Death from asthma isn’t necessarily about how much air you’re getting during an attack, at least not initially. It can happen because your lungs are working very hard, and tire out. Mine were starting to do that kind of thing. A lot. It was taking a lot of effort, even when they were capable of filling more than they were filling, to get them to fill to the capacity they had at any given moment. The default was to breathe incredibly shallowly unless working at it consciously, which I sometimes had to do to the point where I couldn’t think or type. The amount of work this takes is proportional to the way your own lungs normally work, not what the norm is. Yes, my airway might right now (as the Prednisone is wearing off) be more capable of spewing air out rapidly than most healthy people’s my age, but I’m already into the realm of having to think about breathing more than I should, and that’s where some of the danger is here. Breathing isn’t supposed to depend on conscious effort, no matter how much air you’re sucking in and blowing out — or how quickly — when you do it.

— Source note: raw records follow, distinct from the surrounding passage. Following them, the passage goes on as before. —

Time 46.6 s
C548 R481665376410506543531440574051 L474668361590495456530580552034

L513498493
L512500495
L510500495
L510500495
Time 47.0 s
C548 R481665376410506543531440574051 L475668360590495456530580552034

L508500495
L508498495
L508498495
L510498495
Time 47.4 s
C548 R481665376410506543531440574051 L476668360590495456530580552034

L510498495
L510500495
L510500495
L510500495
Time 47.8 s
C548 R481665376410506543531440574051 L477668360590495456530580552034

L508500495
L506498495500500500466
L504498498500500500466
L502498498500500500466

The good part about all this is I’m also starting to be able to document things. Like my flow dropping by 100 L/min just because I went downstairs in the elevator to briefly take my dog outside for five minutes with my face covered pretty well against the cold, and the fact that even minimal exercise is doing this to me at the moment, even before I feel it in my lungs. And like the fact that when it feels to me like something pretty serious is going on — especially with my generally poor body awareness — something serious is going on. And that my mother’s comments that I’m the sort of person she could have made training videos off of, and that if I say something’s wrong, something’s always wrong, are not just maternal pride of some sort. All the numbers at this point correspond roughly to my gut, and some of them are more sensitive than my gut (which is useful).

And hopefully I’ll have that documentation around whenever I see the new specialists. I apologize for a really long post that’s more medical than political, but after seeing numerous doctors who didn’t know these things, and who told me the opposite of a lot of these things, and who insisted they knew better than I did what was going on in my body, I’d like people to know that these things are actually real and that assumptions based on some kind of statistical norm can be really, really, really dangerous. I’m currently at what was my best a few days ago, and this still isn’t good at all. Which is kind of scary when I remember both what the worst felt like (including being unable to get to sleep because I’d stop breathing entirely whenever I stopped thinking about breathing) and what I was told about the worst (which was that, even if I was actively fighting for air and could not stop thinking about it for a second, it didn’t matter because my oxygen readings appeared normal so I was in no actual danger). People really ought to know how many doctors don’t know a thing about asthma, including where the signs are beyond wheezing or the dangers beyond oxygen-meter levels.

By the way, the cab driver who last drove me to the emergency room had a heart attack in the past and had ongoing heart problems. The doctors at that lovely hospital I went to, told him that unless he had another heart attack, they wouldn’t do anything for him (especially since he can’t afford heart medicine). He asked them “What if it’s my last heart attack?” They said, “Then you don’t have to worry about a thing.”

And on the off chance there’s any doctors reading this, a quote or paraphrase from my mother, a retired respiratory therapist (and yeah it’s medical language but you get the point): An asthma patient complaining of respiratory distress is as serious as a heart patient complaining of chest pain and should never be disregarded or taken lightly.